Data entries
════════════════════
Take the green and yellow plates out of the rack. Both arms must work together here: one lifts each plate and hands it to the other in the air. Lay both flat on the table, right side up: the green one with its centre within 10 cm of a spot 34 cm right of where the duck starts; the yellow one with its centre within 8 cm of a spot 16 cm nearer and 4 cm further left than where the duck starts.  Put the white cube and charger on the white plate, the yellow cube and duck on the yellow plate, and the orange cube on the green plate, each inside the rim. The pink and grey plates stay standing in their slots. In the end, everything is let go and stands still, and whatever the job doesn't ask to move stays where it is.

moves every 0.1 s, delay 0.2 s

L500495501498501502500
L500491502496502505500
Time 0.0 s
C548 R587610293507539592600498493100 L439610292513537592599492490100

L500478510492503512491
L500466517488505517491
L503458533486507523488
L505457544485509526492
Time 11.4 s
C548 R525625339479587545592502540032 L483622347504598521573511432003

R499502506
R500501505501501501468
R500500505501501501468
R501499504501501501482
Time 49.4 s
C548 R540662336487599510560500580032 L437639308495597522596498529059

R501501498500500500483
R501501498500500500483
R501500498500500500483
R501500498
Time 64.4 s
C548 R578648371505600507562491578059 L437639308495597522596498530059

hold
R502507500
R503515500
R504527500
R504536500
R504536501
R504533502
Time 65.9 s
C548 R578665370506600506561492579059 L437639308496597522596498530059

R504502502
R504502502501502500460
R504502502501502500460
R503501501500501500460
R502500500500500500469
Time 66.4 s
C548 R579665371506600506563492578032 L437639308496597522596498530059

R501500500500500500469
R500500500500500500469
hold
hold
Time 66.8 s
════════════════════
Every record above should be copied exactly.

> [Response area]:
Take the green and yellow plates out of the rack. Both arms must work together here: one lifts each plate and hands it to the other in the air. Lay both flat on the table, right side up: the green one with its centre within 10 cm of a spot 34 cm right of where the duck starts; the yellow one with its centre within 8 cm of a spot 16 cm nearer and 4 cm further left than where the duck starts.  Put the white cube and charger on the white plate, the yellow cube and duck on the yellow plate, and the orange cube on the green plate, each inside the rim. The pink and grey plates stay standing in their slots. In the end, everything is let go and stands still, and whatever the job doesn't ask to move stays where it is.

moves every 0.1 s, delay 0.2 s

L500495501498501502500
L500491502496502505500
Time 0.0 s
C548 R587610293507539592600498493100 L439610292513537592599492490100

L500478510492503512491
L500466517488505517491
L503458533486507523488
L505457544485509526492
Time 11.4 s
C548 R525625339479587545592502540032 L483622347504598521573511432003

R499502506
R500501505501501501468
R500500505501501501468
R501499504501501501482
Time 49.4 s
C548 R540662336487599510560500580032 L437639308495597522596498529059

R501501498500500500483
R501501498500500500483
R501500498500500500483
R501500498
Time 64.4 s
C548 R578648371505600507562491578059 L437639308495597522596498530059

hold
R502507500
R503515500
R504527500
R504536500
R504536501
R504533502
Time 65.9 s
C548 R578665370506600506561492579059 L437639308496597522596498530059

R504502502
R504502502501502500460
R504502502501502500460
R503501501500501500460
R502500500500500500469
Time 66.4 s
C548 R579665371506600506563492578032 L437639308496597522596498530059

R501500500500500500469
R500500500500500500469
hold
hold
Time 66.8 s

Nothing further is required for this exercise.